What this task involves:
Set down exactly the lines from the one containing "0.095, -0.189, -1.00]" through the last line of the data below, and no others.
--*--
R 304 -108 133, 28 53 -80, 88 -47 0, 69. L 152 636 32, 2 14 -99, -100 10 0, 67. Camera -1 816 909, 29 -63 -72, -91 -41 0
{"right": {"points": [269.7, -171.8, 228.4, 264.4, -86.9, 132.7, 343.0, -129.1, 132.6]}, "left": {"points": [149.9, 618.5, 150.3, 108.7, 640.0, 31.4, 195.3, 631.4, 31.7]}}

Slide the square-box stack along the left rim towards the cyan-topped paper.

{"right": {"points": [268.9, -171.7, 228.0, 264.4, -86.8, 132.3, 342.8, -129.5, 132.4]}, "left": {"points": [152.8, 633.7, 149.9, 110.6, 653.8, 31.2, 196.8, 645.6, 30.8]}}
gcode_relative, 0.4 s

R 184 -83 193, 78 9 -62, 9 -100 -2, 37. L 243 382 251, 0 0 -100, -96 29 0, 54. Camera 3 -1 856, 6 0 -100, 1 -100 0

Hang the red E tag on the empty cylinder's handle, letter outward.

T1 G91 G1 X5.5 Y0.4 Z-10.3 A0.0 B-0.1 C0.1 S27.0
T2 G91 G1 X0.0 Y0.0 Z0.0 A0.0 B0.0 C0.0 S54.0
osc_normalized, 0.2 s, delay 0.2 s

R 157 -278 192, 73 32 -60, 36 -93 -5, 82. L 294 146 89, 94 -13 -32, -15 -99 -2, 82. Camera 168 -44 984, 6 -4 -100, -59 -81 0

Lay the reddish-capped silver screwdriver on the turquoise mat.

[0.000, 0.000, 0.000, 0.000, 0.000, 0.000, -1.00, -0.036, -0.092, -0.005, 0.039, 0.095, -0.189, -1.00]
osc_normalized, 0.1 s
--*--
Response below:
[0.000, 0.000, 0.000, 0.000, 0.000, 0.000, -1.00, -0.036, -0.092, -0.005, 0.039, 0.095, -0.189, -1.00]
osc_normalized, 0.1 s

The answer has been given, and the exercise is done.